It Shows

So You’re Not a Physicist …

I’m a tad conflicted here. On the one hand, there’s technical accuracy. On the other, there’s poetic license, and on the third hand there’s “Meh”.

I do think there is a danger in this. People will end up perceive the wrong idea of a physics concept if their exposure is a bad analogy. Take “Quantum Leap” (please!). If your only exposure to the term came in metaphors and analogies in popular works, you’d probably think that “quantum” means “big”, rather than its correct meaning of “discrete”. (That is, not being quantum means being continuous. Not small.) That’s just one more misconception that science teachers and communicators have to tear down before you can get to the juicy science underneath.

Looking at this from another perspective, I think there are a few folks who balk at English in general being applied with imprecision — the ones who point out that rain on your wedding day isn’t ironic, for example.
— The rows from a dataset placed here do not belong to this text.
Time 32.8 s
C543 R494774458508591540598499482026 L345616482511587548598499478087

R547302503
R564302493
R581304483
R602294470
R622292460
That group counts the New York Times (different columnist, though) among its members.

Accuracy and precision in communication is important. So why give physics metaphors a pass?
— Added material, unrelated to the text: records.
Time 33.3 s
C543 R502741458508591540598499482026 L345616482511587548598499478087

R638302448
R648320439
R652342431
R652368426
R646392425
Combing the Sky … for a Good Explanation

Finding Extrasolar Planets with Lasers

This ought to be better, and the fact that it isn’t reflects very poorly on the writer, and on the Planetary Society for not demanding better.
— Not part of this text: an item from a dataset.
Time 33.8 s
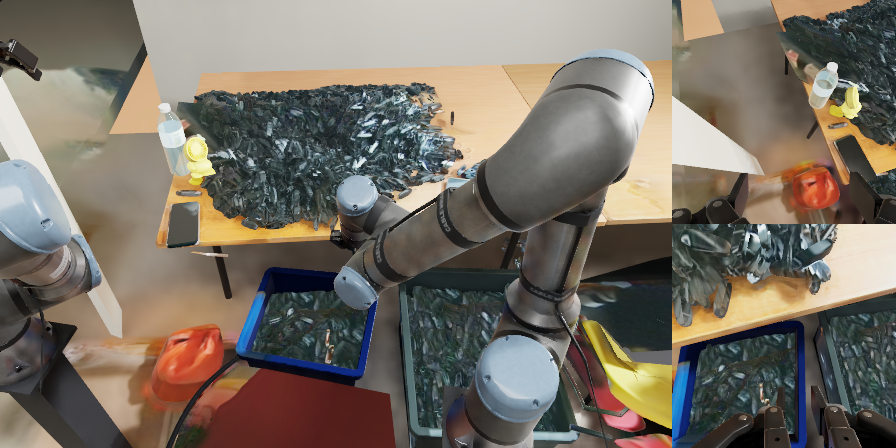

I find this particularly annoying because it has this “all these big words! Optical physics is Hard!” vibe to it. It would be easy enough to do the same thing with the astronomy side, cracking wise about stellar classifications and the like, but they would never consider doing that, because that’s their business. When it comes to physics, though, they have no qualms about dropping into Barbie mode, and I find that really annoying.

The hard is what makes it great.

Anyway, I agree — glossing over some interesting physics because it’s outside your area of expertise is one thing, but passing it off as magical gizmos is just lazy. I am biased, though — I’m an atomic physics guy, I’ver seen talks by both Ron Walsworth and Dave Phillips on the Astro-Comb and it’s pretty cool, and frequency combs are why I am of Nobel blood (via Ted Hänsch).

And even if you don’t want to (or can’t) write up something less awful than this hand-waving, here’s a radical idea: it’s the internet, so link to someone with a better explanation! I know, that’s blasphemy for a commercial publication — thou shalt not link outside your own ecosystem — but this is the Planetary Society (it’s a “dot org” not a “dot com”) so I’d think they’d be more concerned with getting good info out and less about external links at the tail end of an article.